Подобными же стихами поэт описывает самую жизнь арестантской среды. Таково, например, описание предчувствия арестанта перед наказанием. В этом же стихотворении необыкновенно верно изображено прежнее наказание, известное под именем «Зеленой улицы», столь часто встречающееся в арестантских стихотворениях и взятое тюремным поэтом, вероятно, из живых рассказов, если не самим испытанное.
А вот и описание казни.
На место казни я пришел; Со всех сторон толпы бежали. Определенье мне читали: Четыре тысячи пройти И вечно чтоб в Сибири хладной В работе каторжной пробыть. Я слышал приговор ужасный. Потом, «Повзводно» — закричал На офицеров батальонный. Склоня я голову стоял Угрозы слушал я невнятно. . . . . . . . . . . .
Раздали палки по рядам, К прикладам руки привязали, «Дробь» — барабанщикам сказали; В моих глазах померкнул свет. Иду в рядах; пощады нет; Удары сыплют в спину градом, А я без чувств верчу прикладом. Прошел 500, — ходить не мог. Не раз меня сбивали с ног, Не раз водой меня полили. Начальник закричал: «Отбой!» Тряслися ноги подо мной; Дыханье я переводил; Не то был мертв, не то был жив; Не знал, что делалось со мной. И долго в забытьи я был… Тогда лишь принял мало силы, Когда мне фельдшер кровь пустил. . . . . . . . . . . .
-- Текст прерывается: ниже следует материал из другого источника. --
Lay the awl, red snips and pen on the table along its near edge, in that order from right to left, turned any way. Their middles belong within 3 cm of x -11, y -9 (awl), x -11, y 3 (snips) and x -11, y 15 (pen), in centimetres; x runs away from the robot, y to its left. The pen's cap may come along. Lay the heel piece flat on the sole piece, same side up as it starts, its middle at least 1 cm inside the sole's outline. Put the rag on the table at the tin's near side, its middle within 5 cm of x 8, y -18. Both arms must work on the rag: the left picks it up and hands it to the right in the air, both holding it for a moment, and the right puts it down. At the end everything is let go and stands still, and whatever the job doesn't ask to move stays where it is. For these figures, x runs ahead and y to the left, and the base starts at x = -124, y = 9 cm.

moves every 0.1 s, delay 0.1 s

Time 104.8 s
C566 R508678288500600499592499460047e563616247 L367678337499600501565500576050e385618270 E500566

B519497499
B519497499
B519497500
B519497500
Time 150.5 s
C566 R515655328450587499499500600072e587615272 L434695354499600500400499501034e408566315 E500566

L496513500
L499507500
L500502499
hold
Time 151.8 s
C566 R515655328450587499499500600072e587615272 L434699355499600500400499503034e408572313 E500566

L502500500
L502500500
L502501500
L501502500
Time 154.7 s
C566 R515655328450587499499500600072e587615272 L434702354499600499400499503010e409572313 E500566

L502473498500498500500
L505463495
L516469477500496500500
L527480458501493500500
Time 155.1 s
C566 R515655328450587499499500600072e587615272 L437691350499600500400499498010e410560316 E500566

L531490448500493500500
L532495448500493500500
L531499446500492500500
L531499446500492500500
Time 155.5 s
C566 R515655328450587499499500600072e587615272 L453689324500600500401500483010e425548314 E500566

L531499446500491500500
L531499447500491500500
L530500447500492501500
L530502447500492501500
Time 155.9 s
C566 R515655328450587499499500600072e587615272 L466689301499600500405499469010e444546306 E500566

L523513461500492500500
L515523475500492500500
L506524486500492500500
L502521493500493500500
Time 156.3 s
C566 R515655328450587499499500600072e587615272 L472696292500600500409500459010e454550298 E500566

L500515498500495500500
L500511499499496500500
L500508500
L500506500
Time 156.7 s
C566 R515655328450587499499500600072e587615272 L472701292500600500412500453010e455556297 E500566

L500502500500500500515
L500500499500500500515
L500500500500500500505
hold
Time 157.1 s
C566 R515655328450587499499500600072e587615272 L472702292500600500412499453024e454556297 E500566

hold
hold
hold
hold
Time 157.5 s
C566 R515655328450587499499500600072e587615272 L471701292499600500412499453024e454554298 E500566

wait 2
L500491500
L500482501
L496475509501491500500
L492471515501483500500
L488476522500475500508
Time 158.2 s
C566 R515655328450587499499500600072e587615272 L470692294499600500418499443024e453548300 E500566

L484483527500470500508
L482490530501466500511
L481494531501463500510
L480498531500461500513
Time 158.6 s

Чрез час в больнице я лежал; За мной товарищи ходили. Ни дня — ни ночи я не знал, Не мог сидеть, не мог ходить, С трудом лишь мог проговорить, Чтоб мне рубашку намочили.Это стихотворение, по-видимому совершенно выдержанное, внезапно оканчивалось словами на манер арестантской песни:
Так десять дней ее мочил (рубашку) И облегченье получил.Много глубины чувства встречаем мы в стихотворениях Мокеева, посвященных его личным воспоминаниям. Таково напр. описание чувств ссыльного при оставлении родины. Стихотворение это начинается подражанием пушкинскому «прости, Москва», мы его не вносим, но вот оригинальные его строфы:
Последний раз «прости» родному Приюту должен я сказать, Последний раз кресту златому Приходской церкви долг отдать. Сказав «прости», не тройкой мчаться Мне суждено по столбовой, — Идти в цепях, душой терзаться С полуобритой головой. И на этапах в казематах, В сырой забившись уголок, Мечтать о доле невозвратной И слезы лить на злобный рок. Прости отчизна, край отрадный! В изгнанье вечно я решен, Туда, где россыпи ужасны, Как башни, где хребты стоят, Где нет невинных развлечений, Равнин, украшенных полей, И где упреки и презренья Должно нести душе моей.